The Federal Reserve has come under scrutiny for trading by officials, including two former policymakers who were cleared of wrongdoing earlier this year following an internal probe into trades they made in 2020. The Fed has since imposed new rules that bar top officials from purchasing individual stocks and bonds, limited trading and required the sale of certain assets before joining the regulator.

Thompson had regular access to confidential information about banks, including unreleased earnings data; capital, liquidity, and risk levels; and records of bank examinations, stress tests, and other regulatory events, according to the SEC complaint.

In October 2023, Thompson received an email from a Fed colleague revealing Capital One would report earnings exceeding analysts’ estimates, according to the SEC. Thompson purchased shares hours before the earnings release and made about $79,346 in profit when the shares rose after the results were made public, according to the lawsuit.

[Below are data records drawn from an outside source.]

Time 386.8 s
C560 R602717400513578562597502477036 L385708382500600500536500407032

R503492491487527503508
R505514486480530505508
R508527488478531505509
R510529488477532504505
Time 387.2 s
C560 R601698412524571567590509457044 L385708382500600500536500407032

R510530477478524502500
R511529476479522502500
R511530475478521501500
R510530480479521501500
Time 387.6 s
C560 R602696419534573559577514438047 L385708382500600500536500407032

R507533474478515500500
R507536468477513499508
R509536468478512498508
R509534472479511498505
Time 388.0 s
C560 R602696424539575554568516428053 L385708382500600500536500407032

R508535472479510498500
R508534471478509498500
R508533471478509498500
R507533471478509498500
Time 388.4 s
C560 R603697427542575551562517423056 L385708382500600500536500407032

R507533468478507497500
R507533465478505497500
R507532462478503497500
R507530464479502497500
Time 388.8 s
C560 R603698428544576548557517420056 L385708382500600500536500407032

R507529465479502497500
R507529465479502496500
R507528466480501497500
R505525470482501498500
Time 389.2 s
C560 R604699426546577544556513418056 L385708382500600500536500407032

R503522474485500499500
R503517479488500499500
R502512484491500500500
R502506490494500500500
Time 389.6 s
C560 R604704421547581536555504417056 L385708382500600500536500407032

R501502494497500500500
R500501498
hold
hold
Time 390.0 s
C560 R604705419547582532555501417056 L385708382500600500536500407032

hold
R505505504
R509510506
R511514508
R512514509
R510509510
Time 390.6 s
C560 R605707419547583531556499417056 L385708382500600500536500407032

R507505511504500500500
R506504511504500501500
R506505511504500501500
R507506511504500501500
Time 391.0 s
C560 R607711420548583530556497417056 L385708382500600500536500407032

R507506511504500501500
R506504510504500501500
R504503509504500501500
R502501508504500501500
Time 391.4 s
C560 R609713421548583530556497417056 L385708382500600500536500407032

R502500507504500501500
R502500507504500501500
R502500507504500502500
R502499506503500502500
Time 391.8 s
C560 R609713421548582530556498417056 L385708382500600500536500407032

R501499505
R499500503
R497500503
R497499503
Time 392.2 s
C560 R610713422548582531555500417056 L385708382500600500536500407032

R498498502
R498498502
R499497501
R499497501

In January, Thompson found out that New York Community Bancorp planned to announce unexpected and significant losses from loans it took on as part of its March 2023 purchase of Signature Bank, according to the SEC. He purchased put options, which is essentially betting that the bank’s stock would fall, according to the lawsuit. Thompson ended up making $505,527, or a 3,745.2% return from the trade, the regulator alleged.